Canada has been experiencing an opioid crisis for years, with over 52,000 deaths reported between 2016 and 20251. The most prevalent harms associated with this crisis are accidental overdoses, but infectious diseases are also a critical consideration for physicians providing care. Some of these diseases, such as skin abscesses, may be relatively straightforward to diagnose when clear symptoms and clinical signs are present. Others, such as infective endocarditis and spinal abscess, can pose a much greater diagnostic challenge.
Case example: Delayed diagnosis of an epidural abscess
A 47-year-old patient presents to a walk-in clinic complaining of thoracic back pain after a recent fall. Her medical history includes frequent visits to the emergency department and therapeutic use of methadone. Findings on physical examination include multiple skin abscesses on her arms and a low-grade fever. The doctor diagnoses a musculoskeletal cause to explain her back pain, prescribes an analgesic, and orders thoraco-lumbar spine X-rays.
The following day, the patient presents to the emergency department of a community hospital with back and abdominal pain. She has a temperature of 39.2°C and her white cell count is 21 x 109/l. The physician prescribes oral ciprofloxacin, documents musculoskeletal pain, and orders repeat blood work. At shift change, care transfers to a second physician who performs an incision and drainage of a lesion on the patient’s arm, and discharges her with a diagnosis of subcutaneous abscess.
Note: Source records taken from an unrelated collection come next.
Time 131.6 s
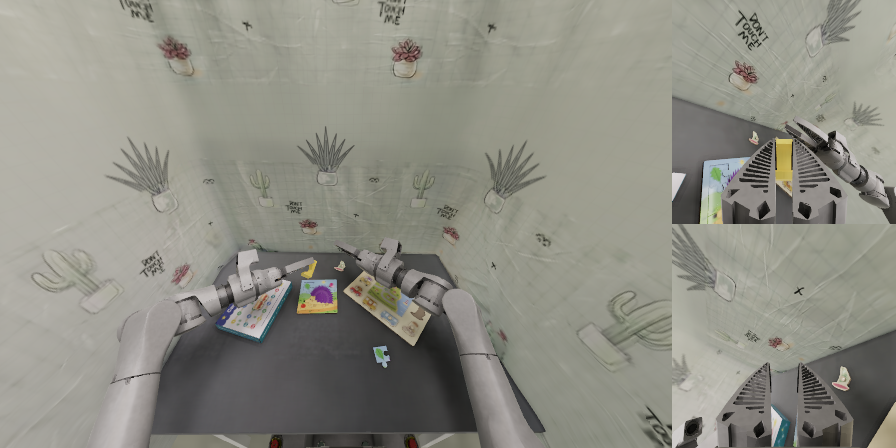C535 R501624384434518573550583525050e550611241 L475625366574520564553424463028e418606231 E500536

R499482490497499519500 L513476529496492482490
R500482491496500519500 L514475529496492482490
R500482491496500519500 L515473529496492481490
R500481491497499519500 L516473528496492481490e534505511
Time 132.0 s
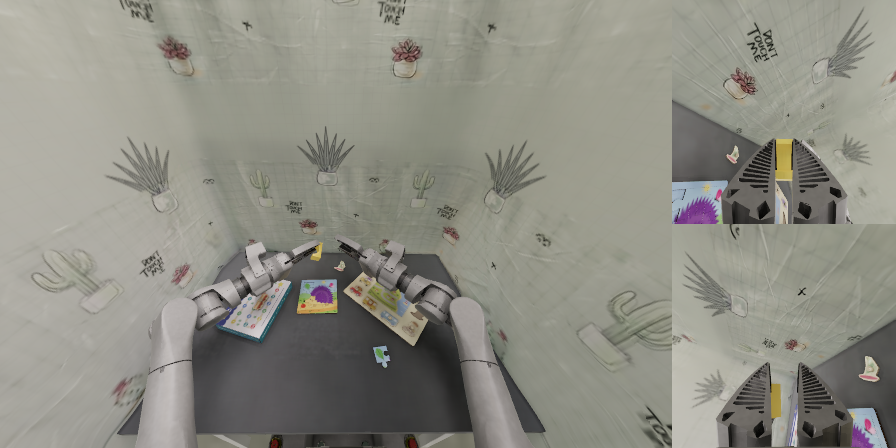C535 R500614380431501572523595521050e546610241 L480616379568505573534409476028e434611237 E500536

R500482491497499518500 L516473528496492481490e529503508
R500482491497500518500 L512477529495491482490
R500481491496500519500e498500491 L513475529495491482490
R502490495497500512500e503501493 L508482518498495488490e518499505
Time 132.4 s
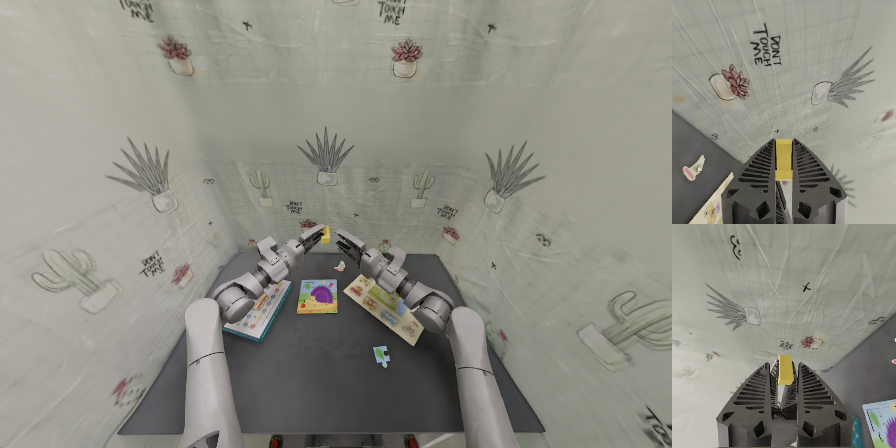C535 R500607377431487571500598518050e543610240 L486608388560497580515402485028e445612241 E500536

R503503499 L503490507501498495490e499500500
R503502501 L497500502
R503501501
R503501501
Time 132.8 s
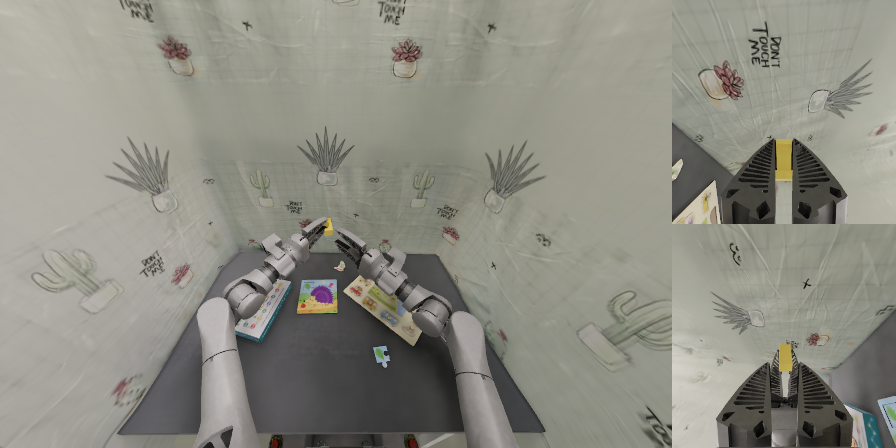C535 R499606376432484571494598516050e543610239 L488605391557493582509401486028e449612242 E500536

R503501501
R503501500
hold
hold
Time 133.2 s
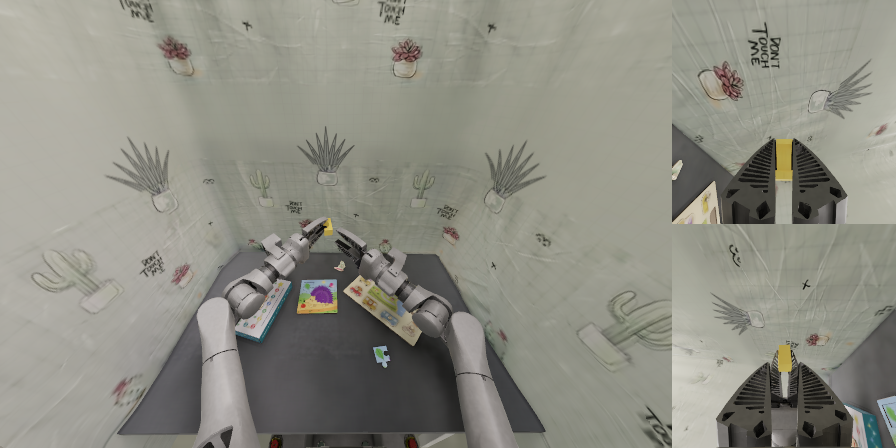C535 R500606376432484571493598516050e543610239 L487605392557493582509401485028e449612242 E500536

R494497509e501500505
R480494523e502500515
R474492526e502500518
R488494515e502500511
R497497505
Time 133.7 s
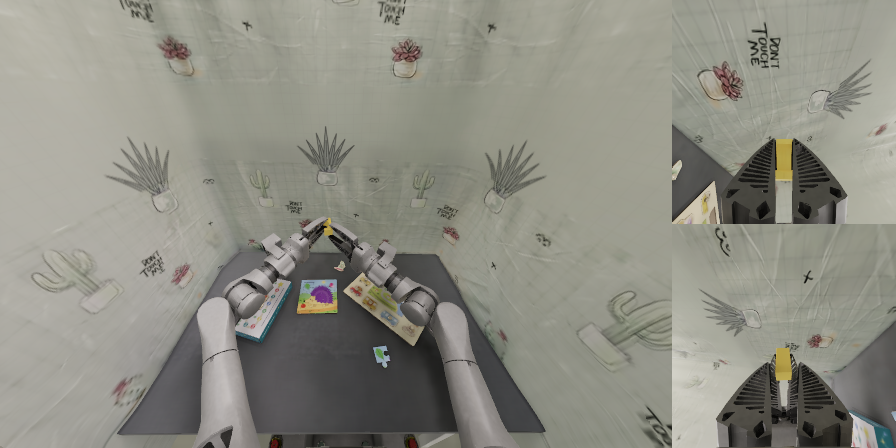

The patient returns that evening, staggering, somnolent, and complaining of numbness in both legs. The physician on duty reaches the patient’s family doctor who shares that the patient currently uses intravenous fentanyl. The physician admits the patient and orders blood cultures. Both blood cultures are positive for Staphylococcus aureus. The patient now complains of weakness in her legs and difficulty voiding. The physician orders an urgent MRI, which reveals an epidural abscess with cord compression at T3, and the patient is referred for an urgent laminectomy. The patient is left with paraplegia and launches a legal action.
In their review of the case, peer experts expressed concern about the absence of a documented neurological exam in the emergency department, and were critical of the first physician for a lack of clear differential diagnosis. Criticisms of the care in the first emergency visit focused on a lack of clear follow-up arrangements, inadequate discharge instructions, and poor documentation. CMPA settled on behalf of the physicians.
Diagnostic considerations
Infective endocarditis, discitis, and epidural abscesses are characterized by symptoms that may mimic more common conditions, and are well-known among physicians for being difficult to diagnose. If the patient is using intravenous drugs, diagnosis can be further complicated by social stigma, variability in terms of patient consent, and adherence to treatment and follow-up plans (e.g. being unable to afford medications, poor access to transportation for appointments).
A review of CMPA cases closed between 2015 and 2024 revealed nine medico-legal matters related to diagnostically challenging conditions associated with injecting drug users. Four involved spinal epidural abscess or infective discitis, two involved septic arthritis, two involved infective endocarditis, and one involved bacterial pneumonia. There were eight civil legal cases, four of which ended in a settlement and the other four of which were dismissed by the court.
Diagnostic difficulties resulting from lost situational awareness, complex patient social circumstances, and communication breakdowns were prominent in these cases, and have a particular relevance when treating patients who use intravenous drugs.
Risk management strategies
When managing patients with a history of substance use disorder, be aware of how cognitive biases can narrow diagnostic inquiry, and be on the lookout for indicators of increasingly prevalent rare infections in patients with a history of IDU. Some additional risk management strategies of relevance to the diagnostic challenges observed during this review include:
- Consider the use of structured tools at handover to communicate management plans, including monitoring and risk of deterioration, to facilitate team situational awareness.
- Be aware of repeat presentations to the emergency department and the presence of worsening symptoms that can provide an indicator of a condition that has been overlooked. Biases toward this patient population can also influence diagnostic reasoning. Recognizing these can motivate the caregivers to reconsider the differential diagnosis.
- Consider seeking a collateral history from family members or other care providers when collecting crucial information directly from the patient is not reasonably possible.
The bottom line
The opioid crisis has been associated with an increasing prevalence of serious infections related to intravenous drug use. These conditions can be diagnostically challenging, and many of the affected patients are vulnerable to stigma and bias. Factors contributing to diagnostic error in these cases include breakdowns in team communication, loss of situational awareness, and inadequate physical examination.